It’s not about me; it’s not about me; it’s not about me, I kept telling myself as my boots clomped against the white linoleum in the basement of Lucile Packard Children’s Hospital. Round the corner, past the model train set stretched a long, lighted and mostly empty hallway. My skin sizzled as I launched myself into its wide, glowing mouth. Scanning the numbers on office doors as I passed, I searched for G83.
With my fingers mentally crossed, my heart thudded against my ribcage in competition with the beat of my boots on the hard floor. Certainly the pre-op room for children having their appendix out could not possibly be the same pre-op room for children having complex open-heart surgery.
I found the room with the correct number on the left. The door looked just like the one I remembered from 18 months earlier. There were all so nondescript; it was unclear if it was the same door or just an identical door. With my feet together and my fingers gripping my purse strap, I faced the door and held a stand-off with this inanimate object I was ready to kick if provoked. Staring at its blandness, the air conditioning flowing like a stream’s erratic current at my back through the early evening’s emptiness, I waited. Voices of fellow parents or employees heading home echoed. Do I just go in? Should I wait to hear back first?
After squeezing the minivan into an underground parking spot, I had texted to make sure they were still here. But I hadn’t heard. We had separated a couple of hours earlier so that I could go home to retrieve a change of clothes, a favorite blanket, and a stuffed toy for my stepdaughter who had been admitted for an appendectomy.
But why would I wait to go in? His last update said they were here. I pushed the door, and before stepping inside I could see it was an empty room. I could also see it was the same room as last time. Emotional vertigo took me back to the morning my son Riley was checking in for his sixth open-heart surgery. As I inched into the space, my eyes flashed through that long-ago morning--the kids sitting on the built-in sofa holding their stuffed animals, the spiral bound book of get-well-soon cards from classmates. A stack of consent papers on the table waiting to be signed. Then after a bit of horsing around, my boy saying goodbye to his siblings for what was supposed to be a day or two until he was stable enough for visitors.
After scanning through the memories, my eyes are pulled across the room to that other door, a one-way exit that launches children into operating rooms. There he had exchanged his pale red shirt and green shorts for a slightly too small hospital gown. There I had held him and kissed him and felt the sound of his sweet but scared 11-year-old voice reverberate in my ear for the last time.

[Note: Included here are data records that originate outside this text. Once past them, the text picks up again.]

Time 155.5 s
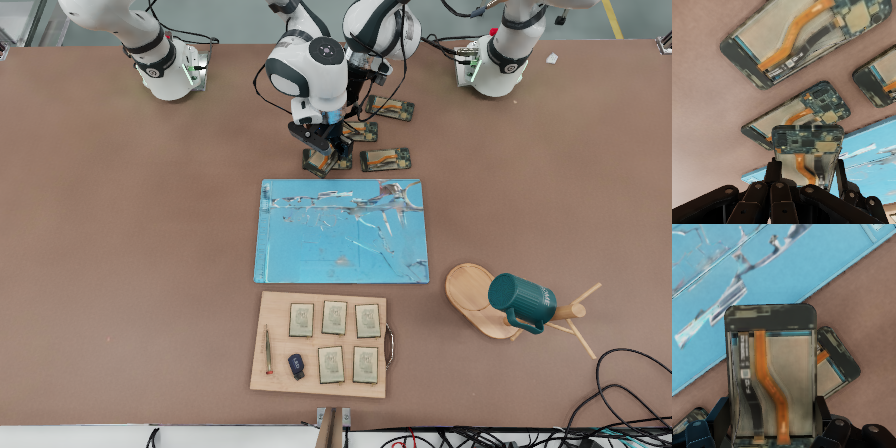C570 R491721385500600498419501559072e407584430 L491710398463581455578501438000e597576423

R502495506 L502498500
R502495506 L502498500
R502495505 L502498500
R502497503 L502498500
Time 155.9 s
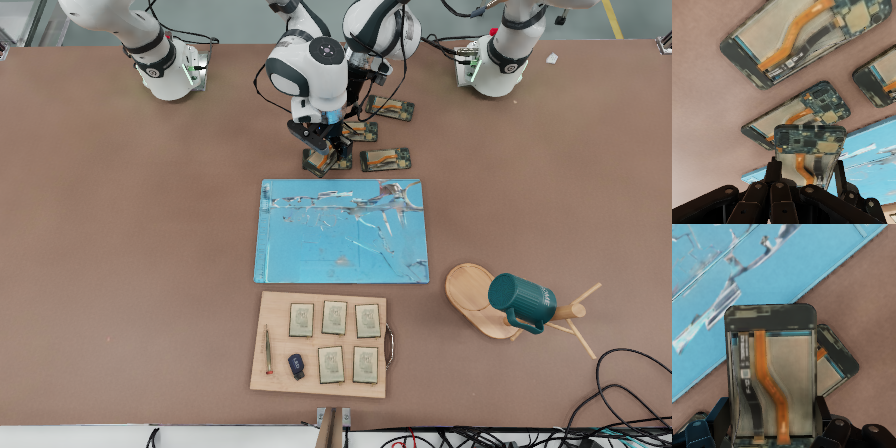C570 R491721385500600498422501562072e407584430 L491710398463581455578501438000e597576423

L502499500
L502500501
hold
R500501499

I listen hard to hear it now, but the soft whoosh of the a/c is the only sound. Chills course head to toe the way a shake cascades from head to tail on our dog.

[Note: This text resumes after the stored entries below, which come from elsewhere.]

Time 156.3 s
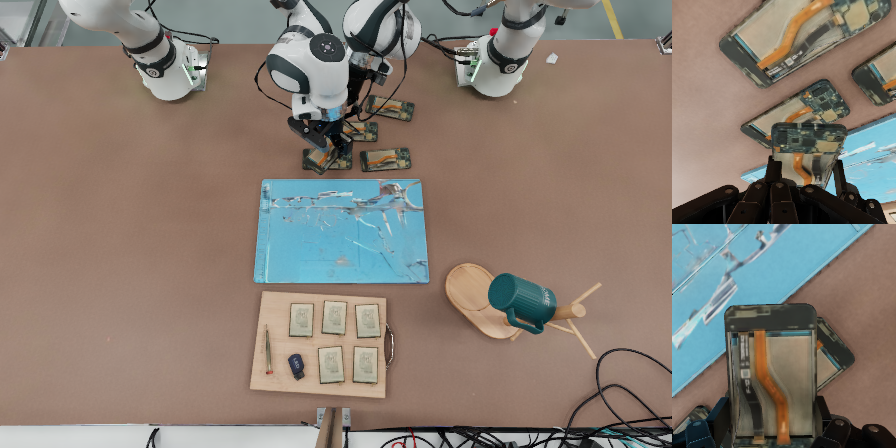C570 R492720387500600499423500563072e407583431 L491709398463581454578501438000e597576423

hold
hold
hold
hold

But this is not then. It’s clearly not then. It’s just me, and I’m teetering between last time and this place now, where my husband and stepdaughter were supposed to be. They must have passed through a while ago; the staff has left for the day. It’s after hours, and the emergency nighttime lighting makes the room feel sleepy, surreal with possibilities. My eyes linger on the squishy booth seating and the round tables with small chairs tucked in around them. It was the same. Of course it was the same.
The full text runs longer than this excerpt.